Infectious Agents Under Suspicion. Although many infectious microorganisms have been investigated, no one agent has emerged as a proven trigger. It is possible different MS patients may be affected by different organisms, and that infections cause some, but not all, cases of MS. Organisms that are at the top of the suspect list are those that can affect the central nervous system. The following are three primary suspects:

  • HHV-6. Herpesvirus 6 (a form of herpesvirus that causes roseola, a benign disease in children) is also known to cause encephalitis (brain inflammation) in patients with impaired immune systems. A number of studies have reported higher than normal rates of HHV-6 infection in MS patients, and some experts believe that may be important in MS. Other experts argue, however, that nearly everyone harbors this virus and there is still no evidence of a causal relationship. Other herpes viruses can also infect brain cells. They include herpes simplex 1 and 2 (the causes of oral and genital herpes), varicella-zoster virus (the cause of chicken pox and shingles), and cytomegalovirus.
  • Chlamydia Pneumoniae.
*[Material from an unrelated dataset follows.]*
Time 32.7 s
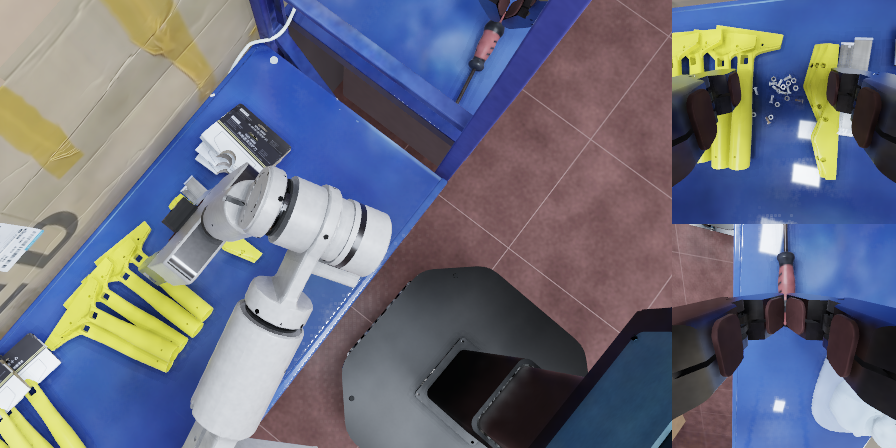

This atypical bacterium has been associated with persistent inflammation in small vessels. A few studies have reported significantly higher rates of previous Chlamydia infection in MS patients than in individuals without MS. An important group of 2000 studies reported no connection at all between Chlamydia and MS, and any experts now believe there is no strong evidence linking the microbe to MS. It is still possible, however, that the infection, which can cause widespread inflammation, plays a role early in the course of the disease in some individuals.
  • Epstein-Barr virus (EBV). Nearly all people with MS have some evidence of EBV infection, the cause of mononucleosis. EBV, however, is also very common in people who never develop mono. (For example, in one study 99% of MS patients had evidence of EBV but so did 93% of people without MS.)

Other viruses that have been investigated include measles virus, adenovirus, and the retroviruses (HIV, HTLV-I, and HTLV-II), but none have emerged as having any importance.

Note on Vaccinations: Concerns about a link between the hepatitis B vaccine and MS led France to halt a major vaccination program in 1998. Subsequent research, however, has found no evidence of any causal association. Research also ruled out a link between any other vaccinations, such as or influenza, and relapses of MS.